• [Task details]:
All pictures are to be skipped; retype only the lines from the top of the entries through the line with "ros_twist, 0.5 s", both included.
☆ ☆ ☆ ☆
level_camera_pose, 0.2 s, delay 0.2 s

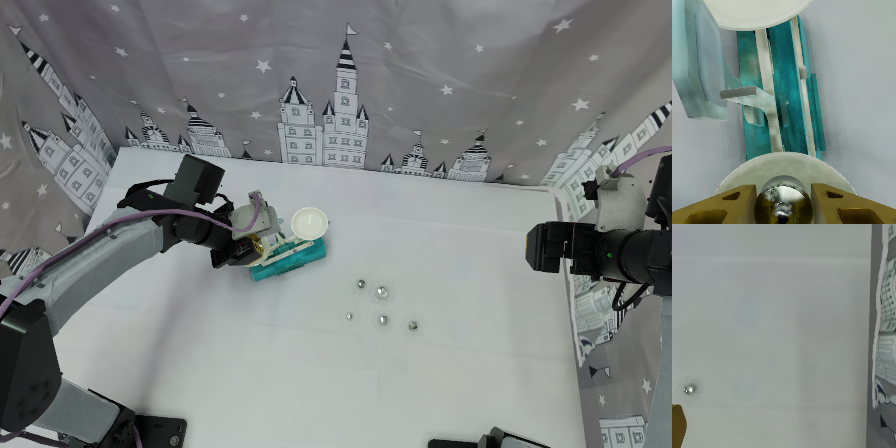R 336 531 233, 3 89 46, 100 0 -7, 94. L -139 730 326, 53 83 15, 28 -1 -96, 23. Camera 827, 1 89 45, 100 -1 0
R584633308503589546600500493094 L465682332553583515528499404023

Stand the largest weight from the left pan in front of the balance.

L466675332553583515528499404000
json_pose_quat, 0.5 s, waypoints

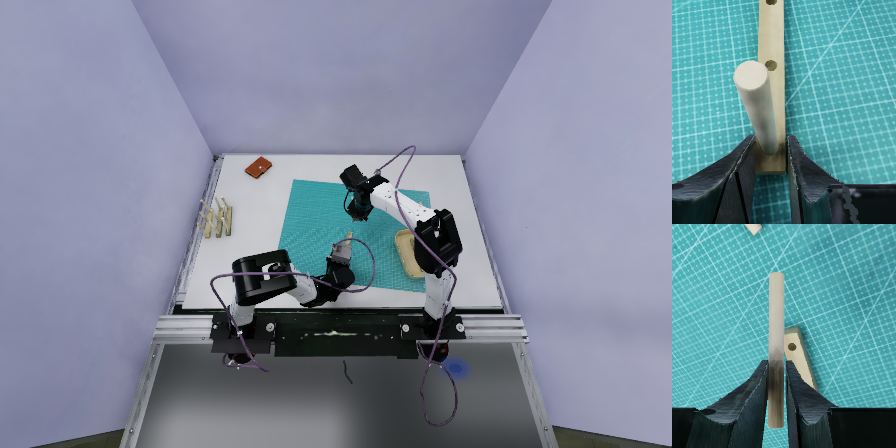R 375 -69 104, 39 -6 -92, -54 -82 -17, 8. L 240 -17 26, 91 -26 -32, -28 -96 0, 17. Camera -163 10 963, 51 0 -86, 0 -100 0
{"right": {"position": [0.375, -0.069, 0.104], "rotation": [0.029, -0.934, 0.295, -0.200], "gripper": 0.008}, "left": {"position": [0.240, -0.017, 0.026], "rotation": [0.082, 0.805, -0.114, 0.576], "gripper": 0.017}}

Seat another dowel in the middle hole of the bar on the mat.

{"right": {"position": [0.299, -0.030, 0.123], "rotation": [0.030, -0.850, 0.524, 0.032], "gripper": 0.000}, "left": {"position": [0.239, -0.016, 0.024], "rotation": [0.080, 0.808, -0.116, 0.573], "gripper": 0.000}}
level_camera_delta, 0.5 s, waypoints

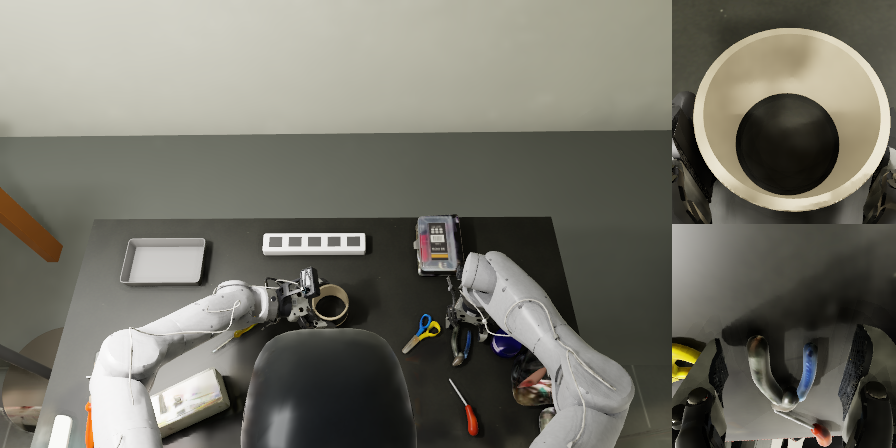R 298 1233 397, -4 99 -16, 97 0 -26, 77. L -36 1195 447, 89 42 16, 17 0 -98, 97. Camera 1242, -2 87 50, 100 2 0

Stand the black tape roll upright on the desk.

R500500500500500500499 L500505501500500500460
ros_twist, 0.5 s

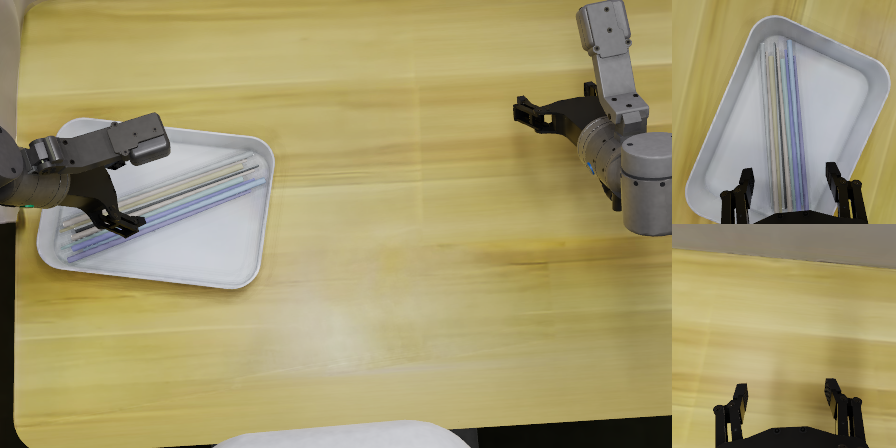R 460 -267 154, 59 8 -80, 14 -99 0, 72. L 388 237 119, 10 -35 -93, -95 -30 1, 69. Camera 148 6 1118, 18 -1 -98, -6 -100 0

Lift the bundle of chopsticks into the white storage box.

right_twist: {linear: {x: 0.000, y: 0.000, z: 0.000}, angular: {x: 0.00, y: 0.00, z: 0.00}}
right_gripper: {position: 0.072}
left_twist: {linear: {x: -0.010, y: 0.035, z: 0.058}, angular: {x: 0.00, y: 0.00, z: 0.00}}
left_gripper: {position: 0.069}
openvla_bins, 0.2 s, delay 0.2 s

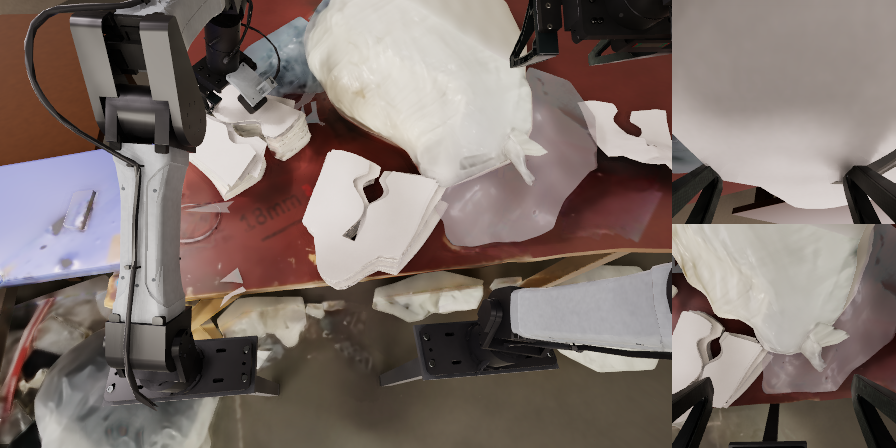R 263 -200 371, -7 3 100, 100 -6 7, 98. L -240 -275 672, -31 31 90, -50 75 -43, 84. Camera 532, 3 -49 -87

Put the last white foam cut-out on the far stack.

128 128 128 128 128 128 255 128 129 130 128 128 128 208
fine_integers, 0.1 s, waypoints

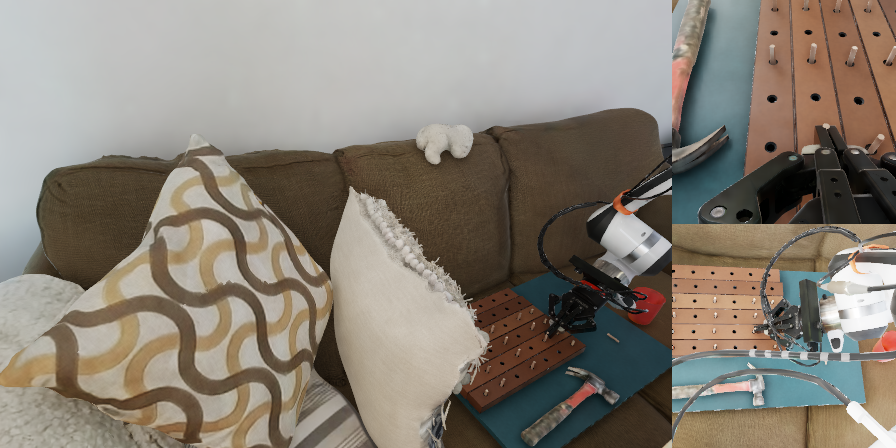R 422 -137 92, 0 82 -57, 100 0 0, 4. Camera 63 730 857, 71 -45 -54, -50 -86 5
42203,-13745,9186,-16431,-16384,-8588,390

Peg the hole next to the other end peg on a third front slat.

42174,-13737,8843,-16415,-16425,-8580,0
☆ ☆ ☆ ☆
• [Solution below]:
level_camera_pose, 0.2 s, delay 0.2 s

R 336 531 233, 3 89 46, 100 0 -7, 94. L -139 730 326, 53 83 15, 28 -1 -96, 23. Camera 827, 1 89 45, 100 -1 0
R584633308503589546600500493094 L465682332553583515528499404023

Stand the largest weight from the left pan in front of the balance.

L466675332553583515528499404000
json_pose_quat, 0.5 s, waypoints

R 375 -69 104, 39 -6 -92, -54 -82 -17, 8. L 240 -17 26, 91 -26 -32, -28 -96 0, 17. Camera -163 10 963, 51 0 -86, 0 -100 0
{"right": {"position": [0.375, -0.069, 0.104], "rotation": [0.029, -0.934, 0.295, -0.200], "gripper": 0.008}, "left": {"position": [0.240, -0.017, 0.026], "rotation": [0.082, 0.805, -0.114, 0.576], "gripper": 0.017}}

Seat another dowel in the middle hole of the bar on the mat.

{"right": {"position": [0.299, -0.030, 0.123], "rotation": [0.030, -0.850, 0.524, 0.032], "gripper": 0.000}, "left": {"position": [0.239, -0.016, 0.024], "rotation": [0.080, 0.808, -0.116, 0.573], "gripper": 0.000}}
level_camera_delta, 0.5 s, waypoints

R 298 1233 397, -4 99 -16, 97 0 -26, 77. L -36 1195 447, 89 42 16, 17 0 -98, 97. Camera 1242, -2 87 50, 100 2 0

Stand the black tape roll upright on the desk.

R500500500500500500499 L500505501500500500460
ros_twist, 0.5 s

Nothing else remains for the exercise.